I have not seen evidence that uint32_t be used for its range. Instead, most of the time that I've seen uint32_t is used, it is to hold exactly 4 octets of data in various algorithms, with guaranteed wraparound and shift semantics!

There are also other reasons to use uint32_t instead of uint_fast32_t: Often it is that it will provide stable ABI. Additionally the memory usage can be known accurately. This very much offsets whatever the speed gain would be from uint_fast32_t, whenever that type would be distinct from that of uint32_t.

For values < 65536, there is already a handy type, it is called unsigned int (unsigned short is required to have at least that range as well, but unsigned int is of the native word size) For values < 4294967296, there is another called unsigned long.

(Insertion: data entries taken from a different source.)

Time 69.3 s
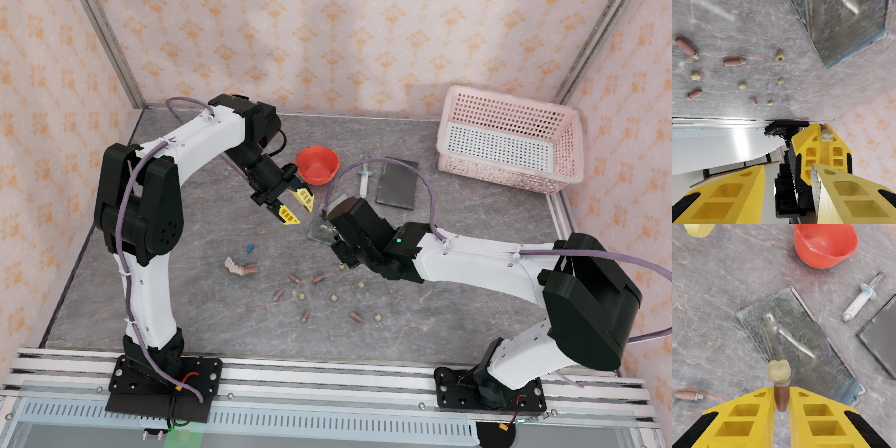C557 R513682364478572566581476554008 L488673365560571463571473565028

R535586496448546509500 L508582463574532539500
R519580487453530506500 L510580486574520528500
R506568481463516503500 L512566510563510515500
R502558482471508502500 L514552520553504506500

And lastly, people do not use uint_fast32_t because it is annoyingly long to type and easy to mistype :D

Solution 6 - C++

Several reasons.

Many people don't know the 'fast' types exist.
It's more verbose to type.
It's harder to reason about your programs behaviour when you don't know the actual size of the type.
The standard doesn't actually pin down fastest, nor can it really what type is actually fastest can be very context dependent.
I have seen no evidence of platform developers putting any thought into the size of these types when defining their platforms. For example on x86-64 Linux the "fast" types are all 64-bit even though x86-64 has hardware support for fast operations on 32-bit values.

In summary the "fast" types are worthless garbage. If you really need to figure out what type is fastest for a given application you need to benchmark your code on your compiler.

Solution 7 - C++

From the viewpoint of correctness and ease of coding, uint32_t has many advantages over uint_fast32_t in particular because of the more precisely defined size and arithmetic semantics, as many users above have pointed out.

What has perhaps been missed is that the one supposed advantage of uint_fast32_t - that it can be faster, just never materialized in any meaningful way. Most of the 64-bit processors that have dominated the 64-bit era (x86-64 and Aarch64 mostly) evolved from 32-bit architectures and have fast 32-bit native operations even in 64-bit mode. So uint_fast32_t is just the same as uint32_t on those platforms.

Even if some of the "also ran" platforms like POWER, MIPS64, SPARC only offer 64-bit ALU operations, the vast majority of interesting 32-bit operations can be done just fine on 64-bit registers: the bottom 32-bit will have the desired results (and all mainstream platforms at least allow you to load/store 32-bits). Left shift is the main problematic one, but even that can be optimized in many cases by value/range tracking optimizations in the compiler.

I doubt the occasional slightly slower left shift or 32x32 -> 64 multiplication is going to outweigh double the memory use for such values, in all but the most obscure applications.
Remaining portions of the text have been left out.